19-22 MARCH 2026
SUMMA. Hans Georg Berger, an exhibition by MUSEC at MIA Photo Fair BNP Paribas, Milano
From 19 to 22 March 2026, on the occasion of the MIA Photo Fair BNP Paribas, MUSEC presents Summa, an exhibition of black and white works by German photographer Hans Georg Berger (born 1951). The project brings together 35 photographs, most of which have never been seen before, carefully selected from the artist’s archives. These long-preserved and now rediscovered shots form a body of work of particular aesthetic value and bear witness to the consistency and depth of Berger’s research over a period of more than forty years. The exhibition, curated by Francesco Sabrina Camporini e Paolo Campione, is conceived as a thematic and circular journey develops from nature to human experience, from the body to architecture, to the aesthetic and intellectual dimension, before returning to the starting point. The selection of works, most of which are unpublished, stems from an aesthetic consideration: it includes his first Irish shots, photographs of Elba (in particular at the Hermitage of St. Catherine), life in Munich, images of Asia and his trip to Egypt with Hervé Guibert.

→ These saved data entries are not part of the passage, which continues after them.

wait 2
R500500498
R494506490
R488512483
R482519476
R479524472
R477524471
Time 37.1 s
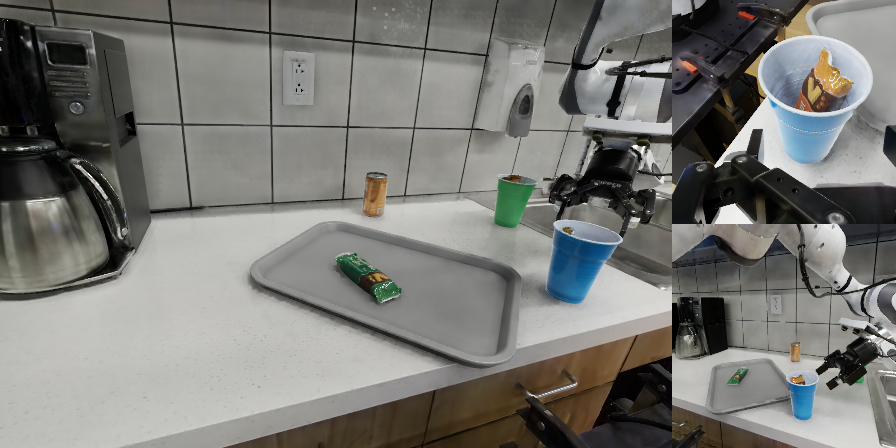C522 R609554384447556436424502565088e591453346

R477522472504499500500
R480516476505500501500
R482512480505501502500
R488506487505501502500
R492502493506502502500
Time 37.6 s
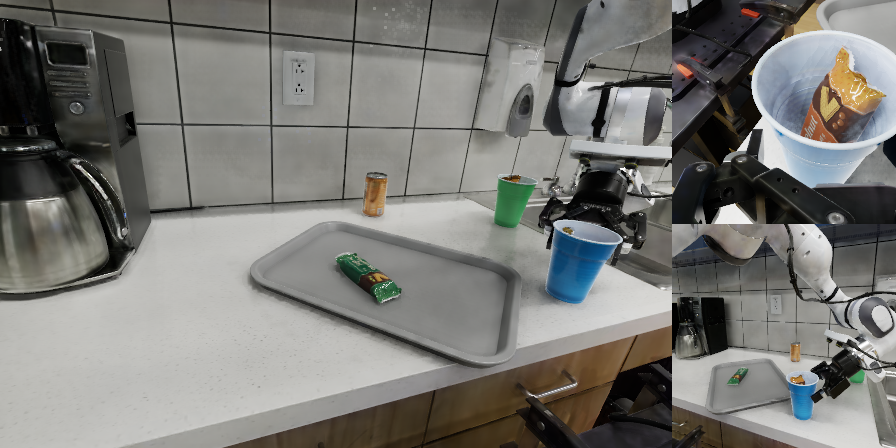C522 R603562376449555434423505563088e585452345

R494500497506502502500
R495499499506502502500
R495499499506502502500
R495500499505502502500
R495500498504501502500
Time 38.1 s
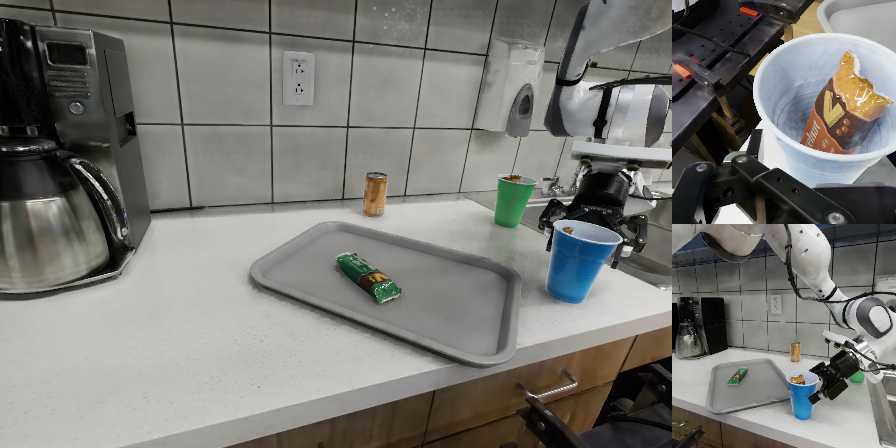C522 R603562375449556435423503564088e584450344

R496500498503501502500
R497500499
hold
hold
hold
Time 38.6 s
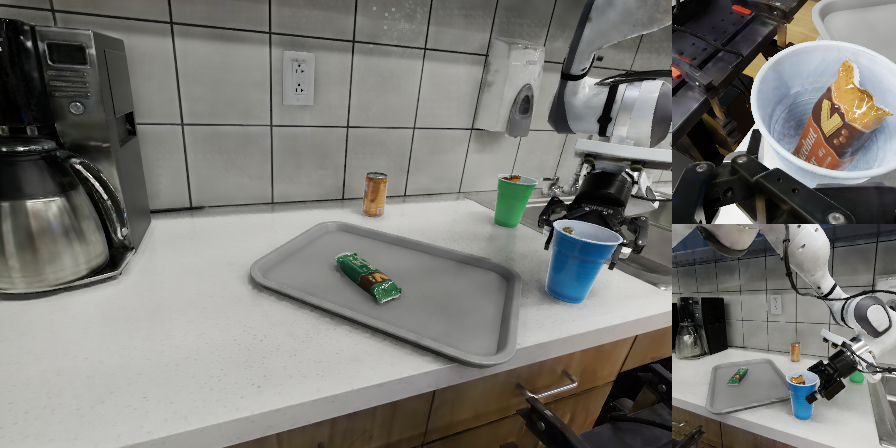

Hans Georg Berger was born in Trier (Germany) in 1951. After studying philosophy of religion, in the early 1970s he was an actor, screenwriter, and director for the Rote Rübe theater group. From 1977 to 1983, he was director of the Internationales Festival des Freien Theaters in Munich and co-founder of the Münchener Biennale. In the late 1970s, he began restoring the Hermitage of Saint Catherine on the Island of Elba, transforming the ancient Franciscan convent into an international art center and creating a botanical garden dedicated to the wild flora of the Tuscan Archipelago. Alongside his experience on Elba, Berger launched a series of long-term photographic projects in the 1980s, focusing primarily on the cultural dimension of ritual and meditation as a source of spiritual research. The main focus of his research and training activities was Laos, Thailand, and Iran, countries where he stayed on several occasions and for long periods, weaving an extensive network of relationships that also facilitated the implementation of important international cooperation projects.
In the city of Luang Prabang, the ancient capital of the Kingdom of Lan Xang and, until 1975, the residence of the king of Laos, Berger founded the Buddhist Photography Archive in the late 1990s with the aim of preserving and promoting a unique heritage of over 35,000 images taken by monks from the birth of photography to the end of the 20th century.